Back in July, I wrote an article about how we at Pontem ultimately made the decision to use Substack for all of our company announcements, ranging from updates and case studies, to random yet interesting pieces (like this one). From our research at the time, there were a lot of compelling reasons to use the platform and it accomplished many of the objectives we were looking for (and as it turns out, likely what many companies are also probably looking for).

From the time that we made that decision and set up our own company Substack, it's been interesting to keep an eye on the number of writers, companies, influencers, and even politicians that have also transitioned to Substack, or started a new Substack themselves (did you know that the famous R programmer Hadley Wickham even recently started his own Substack to help share best programming practices?).

One of the interesting Substack's to subscribe to is one called 'Fiddler on the Proof'. If you ever skimmed through the website 538, they have some interesting analysis across sports and politics all generally with a statistical lens. In the past, every Friday they would post their ‘Riddler’ challenge, which was essentially a problem to try and solve for anyone interested. Depending on the particular riddle, I personally always found them an interesting way to practice coding solutions to problems in various programming languages.

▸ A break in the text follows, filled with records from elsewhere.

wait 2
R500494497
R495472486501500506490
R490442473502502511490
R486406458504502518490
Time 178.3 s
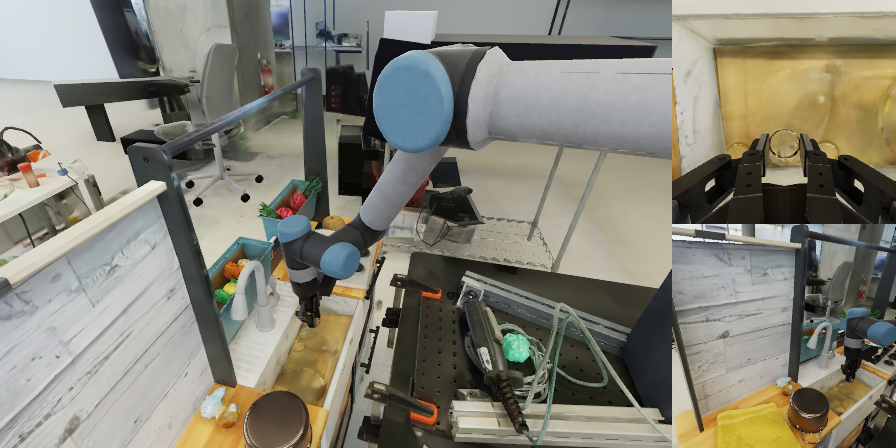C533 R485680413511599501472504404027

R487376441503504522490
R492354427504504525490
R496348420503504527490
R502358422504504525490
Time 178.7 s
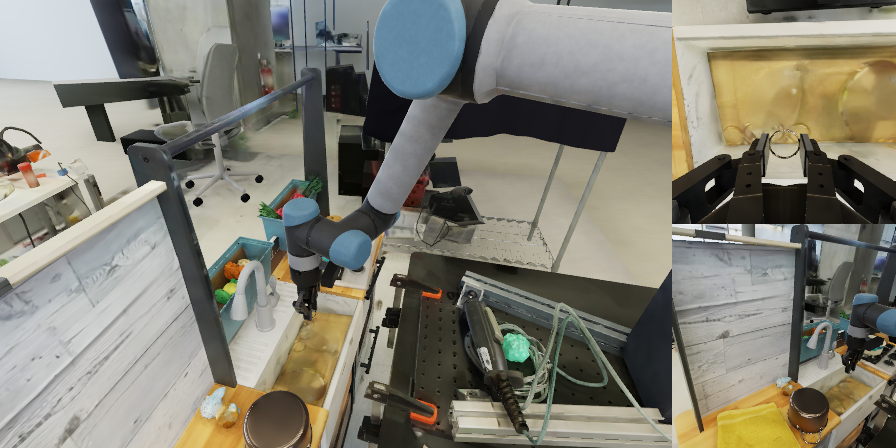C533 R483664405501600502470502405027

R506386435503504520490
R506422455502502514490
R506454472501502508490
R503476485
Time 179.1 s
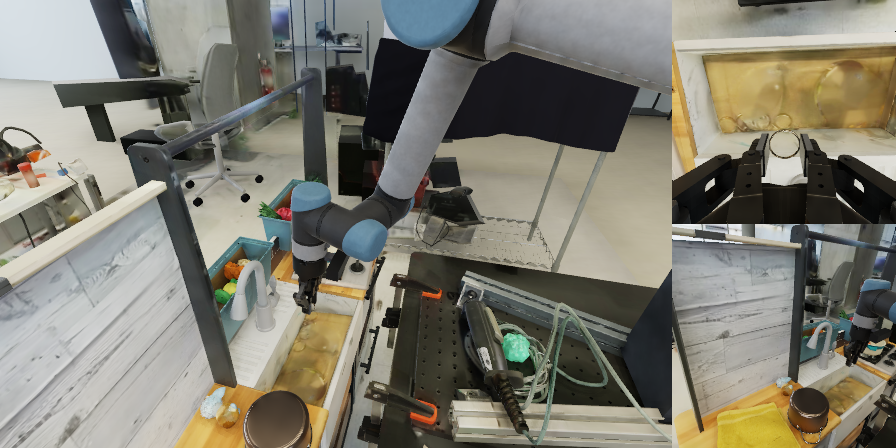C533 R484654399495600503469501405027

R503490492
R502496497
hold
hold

Well, the Riddler series was recently canceled from 538's website. However, the host that maintained it (Zach Wissner-Gross) quickly came out about his plans to see the weekly challenge live on outside of 538's website. I can only speculate, but after doing a bit of his own research, he too seemed to have decided that Substack would be a good place for his content. So now, every Friday we have the spirit of the Riddler live on in the form of a new publication called 'Fiddler on the Proof'.

Because it's Friday and because this week's riddle looked interesting, I wanted to take a shot at solving it and I'll show my solution below.

About halfway through the current Major League Baseball season, all five teams in the American League East division had better records (i.e., winning percentages, or percent of games won) than all five teams in the American League Central region.

Inspired by this surprising fact, suppose Fiddler League Baseball has six divisions, with five teams in each division. For simplicity, further suppose each team has a winning percentage chosen randomly, uniformly, and independently between zero percent and 100 percent.

Let’s look at two divisions: The Enigma League East division and the Enigma League Central division. What is the probability that every team in the Enigma League East division has a higher winning percentage than every team in the Enigma League Central division?

First, we must start by understanding the distribution that a given team’s average wins percentage will have. The key words for this are noted in the problem statement “uniform and independent”, which means that every team has an equally good chance of having no wins as they do going undefeated. Certainly this isn’t realistic, but for a first pass at understanding potentially how rare this situation was in the MLB, it will do for now.

`dist = UniformDistribution[{0, 100}]`

Now, the potentially complicated subtlety to this problem is that we are looking for situations when EVERY team within one division is better than EVERY team in another division. From a coding perspective, this means we are looking at all the possible ordering permutations to ensure each team in the East is better than each in the Central division.

```
compareDivisions[east_, central_] :=
And @@ Flatten[Outer[Greater, east, central, 1]]
```

Symbolically, we can evaluate this with placeholders to ensure we are getting the kind of logic that we are looking for, in this example assuming we only have 3 teams.

`compareDivisions[{a, b, c}, {d, e, f}]`

Now we are ready to perform some simulations. We’ll use our expected distribution and compute 100,000 simulations of a league with 2 divisions and 5 teams in each division. Then, we can use our helper function above to evaluate how often we see every team in the East have a higher winning percentage than the Central division.

`results = compareDivisions @@@ RandomVariate[dist, {100000, 2, 5}];`

To understand the probability, we just need to count the number of True's relative to False’s.

`Counts[results]`

**And this gives us a probability of having two divisions with every team in the first having a better record than every team in the second of around 0.36%.**

If we wanted to generalize this, we can easily adapt the code above to show us how this likelihood changes as we introduce more or less teams to a given division. Obviously starting with only a single team in each division, we would expect there to be a 50% chance that East will be better than West because the only other option is the opposite. As the teams increase, however, we see that probability decrease exponentially.

Applying this to the situation in the MLB this season is still a few additional steps. We would want to first increase the number of divisions in the league (which should increase the probability of an outcome like this) and we would also want to gain a better understanding of the typical winning percentage distribution in the MLB (which would will not be uniform). I’ll save that work for another day, but I think what this analysis here starts to tell us is that it may have been a fairly rare event for the American League East to be so much stronger than the American League Central this season.